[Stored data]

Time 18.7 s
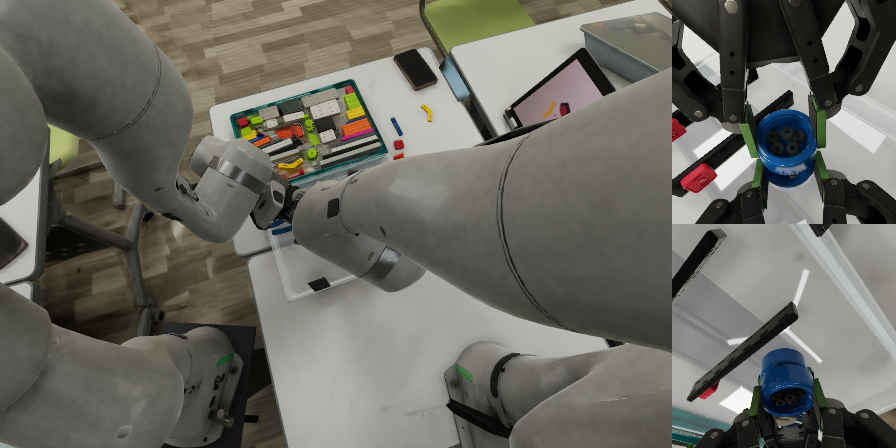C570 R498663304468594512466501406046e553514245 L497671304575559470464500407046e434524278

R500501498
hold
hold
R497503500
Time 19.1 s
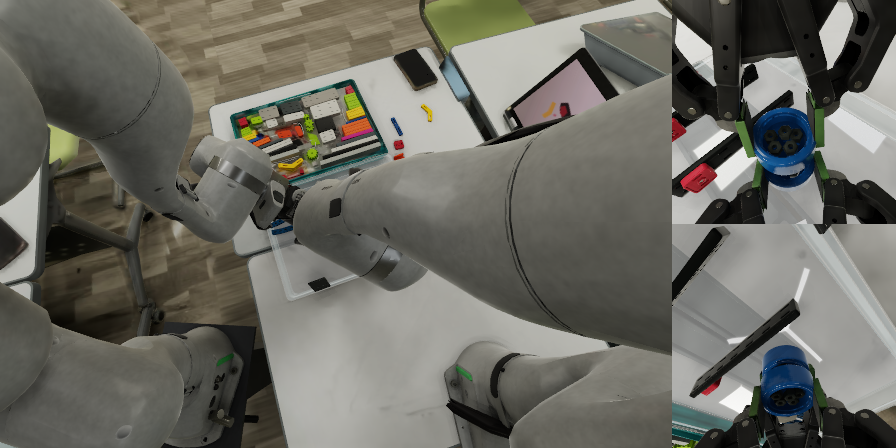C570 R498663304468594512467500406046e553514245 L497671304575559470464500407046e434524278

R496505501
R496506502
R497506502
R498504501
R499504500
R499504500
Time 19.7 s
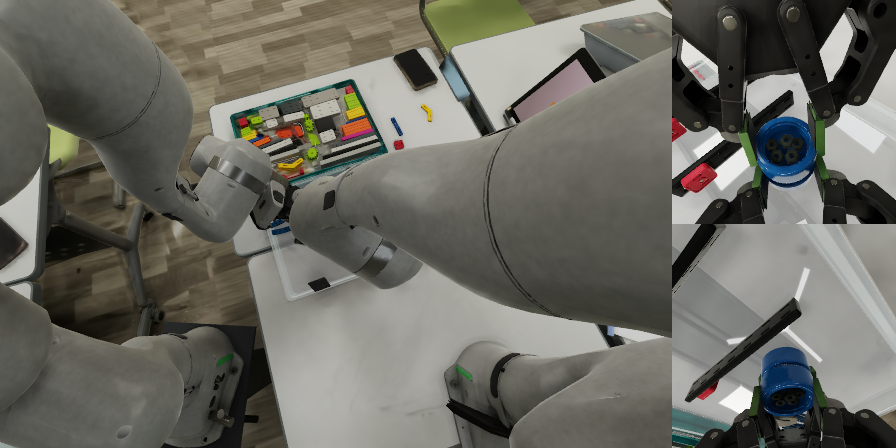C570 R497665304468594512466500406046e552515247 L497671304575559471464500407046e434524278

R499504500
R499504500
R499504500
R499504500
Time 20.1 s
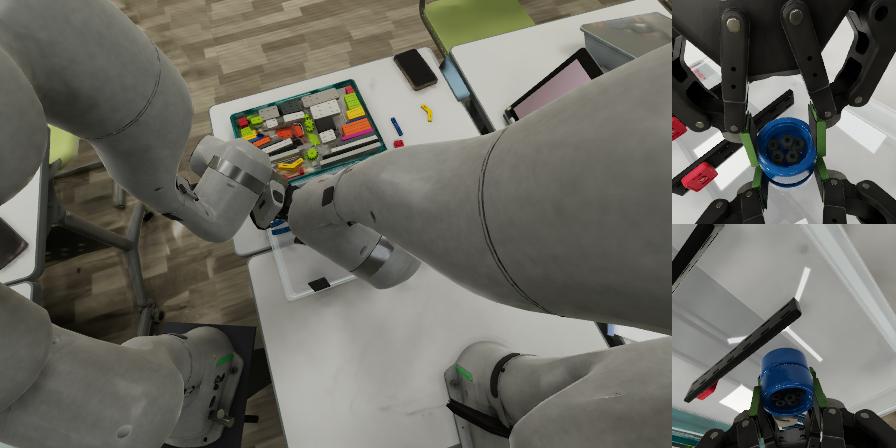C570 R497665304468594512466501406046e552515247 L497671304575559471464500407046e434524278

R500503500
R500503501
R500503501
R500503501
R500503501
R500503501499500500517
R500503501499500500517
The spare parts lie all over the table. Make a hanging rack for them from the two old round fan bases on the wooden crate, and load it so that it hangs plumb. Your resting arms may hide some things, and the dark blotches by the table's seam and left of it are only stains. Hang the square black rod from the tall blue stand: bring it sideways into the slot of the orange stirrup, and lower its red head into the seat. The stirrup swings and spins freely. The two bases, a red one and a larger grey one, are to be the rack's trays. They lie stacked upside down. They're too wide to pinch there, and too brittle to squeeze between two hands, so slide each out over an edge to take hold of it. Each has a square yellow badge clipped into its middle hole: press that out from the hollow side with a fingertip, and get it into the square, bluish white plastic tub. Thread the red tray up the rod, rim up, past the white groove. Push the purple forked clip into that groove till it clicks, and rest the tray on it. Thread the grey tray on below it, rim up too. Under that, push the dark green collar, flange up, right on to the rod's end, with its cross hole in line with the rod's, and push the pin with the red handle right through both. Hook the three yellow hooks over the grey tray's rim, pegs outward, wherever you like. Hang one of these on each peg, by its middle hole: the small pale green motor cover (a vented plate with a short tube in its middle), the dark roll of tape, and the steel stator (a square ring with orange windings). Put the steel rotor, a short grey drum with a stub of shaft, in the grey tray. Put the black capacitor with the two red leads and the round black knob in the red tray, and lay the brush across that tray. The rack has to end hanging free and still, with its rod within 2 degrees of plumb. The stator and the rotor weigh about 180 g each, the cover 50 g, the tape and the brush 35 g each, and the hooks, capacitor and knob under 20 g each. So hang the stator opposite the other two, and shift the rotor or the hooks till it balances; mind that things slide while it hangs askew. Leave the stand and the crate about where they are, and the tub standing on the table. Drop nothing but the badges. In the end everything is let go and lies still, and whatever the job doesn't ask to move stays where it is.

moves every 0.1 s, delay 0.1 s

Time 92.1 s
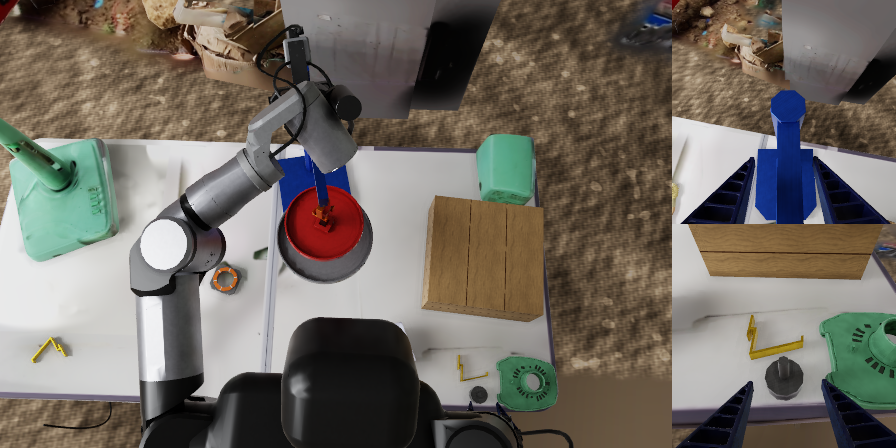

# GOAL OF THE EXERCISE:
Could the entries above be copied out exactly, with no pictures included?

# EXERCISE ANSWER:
Time 18.7 s
C570 R498663304468594512466501406046e553514245 L497671304575559470464500407046e434524278

R500501498
hold
hold
R497503500
Time 19.1 s
C570 R498663304468594512467500406046e553514245 L497671304575559470464500407046e434524278

R496505501
R496506502
R497506502
R498504501
R499504500
R499504500
Time 19.7 s
C570 R497665304468594512466500406046e552515247 L497671304575559471464500407046e434524278

R499504500
R499504500
R499504500
R499504500
Time 20.1 s
C570 R497665304468594512466501406046e552515247 L497671304575559471464500407046e434524278

R500503500
R500503501
R500503501
R500503501
R500503501
R500503501499500500517
R500503501499500500517
The spare parts lie all over the table. Make a hanging rack for them from the two old round fan bases on the wooden crate, and load it so that it hangs plumb. Your resting arms may hide some things, and the dark blotches by the table's seam and left of it are only stains. Hang the square black rod from the tall blue stand: bring it sideways into the slot of the orange stirrup, and lower its red head into the seat. The stirrup swings and spins freely. The two bases, a red one and a larger grey one, are to be the rack's trays. They lie stacked upside down. They're too wide to pinch there, and too brittle to squeeze between two hands, so slide each out over an edge to take hold of it. Each has a square yellow badge clipped into its middle hole: press that out from the hollow side with a fingertip, and get it into the square, bluish white plastic tub. Thread the red tray up the rod, rim up, past the white groove. Push the purple forked clip into that groove till it clicks, and rest the tray on it. Thread the grey tray on below it, rim up too. Under that, push the dark green collar, flange up, right on to the rod's end, with its cross hole in line with the rod's, and push the pin with the red handle right through both. Hook the three yellow hooks over the grey tray's rim, pegs outward, wherever you like. Hang one of these on each peg, by its middle hole: the small pale green motor cover (a vented plate with a short tube in its middle), the dark roll of tape, and the steel stator (a square ring with orange windings). Put the steel rotor, a short grey drum with a stub of shaft, in the grey tray. Put the black capacitor with the two red leads and the round black knob in the red tray, and lay the brush across that tray. The rack has to end hanging free and still, with its rod within 2 degrees of plumb. The stator and the rotor weigh about 180 g each, the cover 50 g, the tape and the brush 35 g each, and the hooks, capacitor and knob under 20 g each. So hang the stator opposite the other two, and shift the rotor or the hooks till it balances; mind that things slide while it hangs askew. Leave the stand and the crate about where they are, and the tub standing on the table. Drop nothing but the badges. In the end everything is let go and lies still, and whatever the job doesn't ask to move stays where it is.

moves every 0.1 s, delay 0.1 s

Time 92.1 s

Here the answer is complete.